Читать ««Горячие» точки. Геополитика, кризис и будущее мира» онлайн - страница 9
Джордж Фридман
Мои родители были евреями, и для них движение государственных границ было чем-то похожим на изменения в погоде: ведь и хорошая, и плохая погода воспринимается людьми как нечто неизбежное, ее чередование следует ожидать и принимать. Было, однако, нечто, отличавшее венгерских евреев от евреев, живших в других частях Центральной и Восточной Европы: венгерские евреи говорили по-венгерски, а не на идише, который широко использовался евреями остальных восточноевропейских стран для общения между собой. Идиш являл собою причудливый сплав нескольких языков с немецкой основой и при этом для написания использовал еврейский алфавит вместо латиницы, что все только усложняло. Евреи, которые считали идиш родным языком, не отождествляли себя со страной, где они жили; причем титульные нации, составлявшие большинство населения данных государств, обычно воспринимали это с пониманием. Проживание в какой-либо стране было связано, как правило, с повседневным удобством, а не с чувством внутренней сопричастности к ее культуре и экономике. Использование идиша в качестве родного языка лишь подчеркивало слабую связь еврейских диаспор с окружавшим обществом. А такое положение вызывало со стороны титульных народов как возмущение и презрение по отношению к диаспорам, так и подчеркнутое поощрение сохранения этого состояния разделенности и нежелания интегрировать евреев в общество.
Что касается моих родителей, то они, как и все евреи Венгрии, считали венгерский своим единственным родным языком. Он стал родным языком для меня и моей сестры. Кое-кто, в том числе и мой отец, владел идишем как вторым языком, а вот моя мама совсем не говорила на нем. Но все равно венгерский язык для них был родным, поэтому после того, как границы были серьезнейшим образом перекроены, семья моей мамы — все 12 человек во главе с ее отцом, который был портным, — двинулись на юг, в Будапешт. В то же самое время семья моего отца отправилась с территорий, которые вдруг стали украинскими, на запад, на земли, еще остававшиеся венгерскими после всех военных потрясений. Несмотря на то что общеевропейский антисемитизм процветал также и в Венгрии, в стране ощущалась какая-то более тесная связь с местным еврейским населением, чем где бы то ни было.
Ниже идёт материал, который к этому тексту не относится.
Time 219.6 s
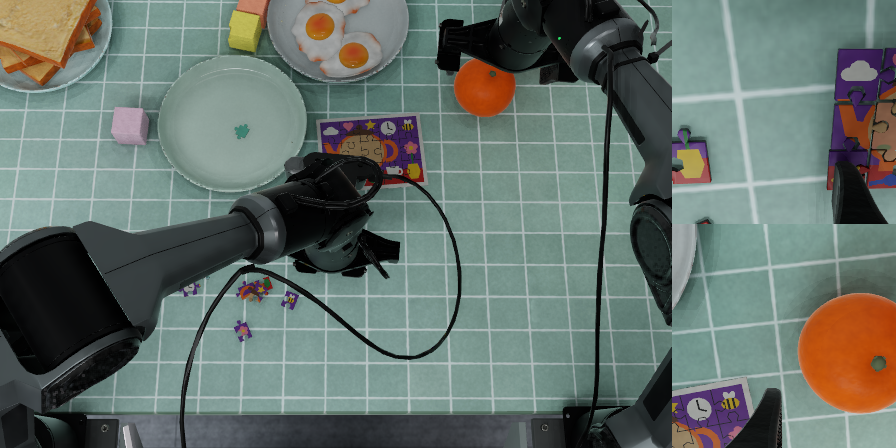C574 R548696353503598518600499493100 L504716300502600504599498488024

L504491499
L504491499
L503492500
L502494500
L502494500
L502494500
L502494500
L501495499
Эта связь имела непростой и замысловатый характер, но главное то, что она была.
Хаос послевоенного коммунистического режима сменился непродолжительной, но обычной для Европы тех лет кровавой бойней, устроенной пришедшим ему на смену антикоммунистическим режимом, затем общество несколько «успокоилось», а Венгрия в промежутке между двумя мировыми войнами стала не таким уж неприятным местом. Обретя независимость впервые за много веков, страна получила своего правителя — адмирала более несуществующего военно-морского флота Миклоша Хорти, который был регентом несуществующего короля. У Хорти, кажется, был фамильный лозунг: «Плыви по течению». Течение же в 1920-х годах и в начале 1930-х было весьма либеральным, но не безгранично. На практике это означало, что мой отец — провинциальный молодой человек с востока — смог переехать в Будапешт, научиться типографскому бизнесу и даже открыть собственную типографию, будучи всего 20-летним. Это выглядело действительно экстраординарно для того времени и места, но это была и экстраординарная эпоха для страны. В начале 1930-х годов стало казаться, что Первая мировая война настолько многому научила Европу, что все темные инстинкты были искоренены навсегда.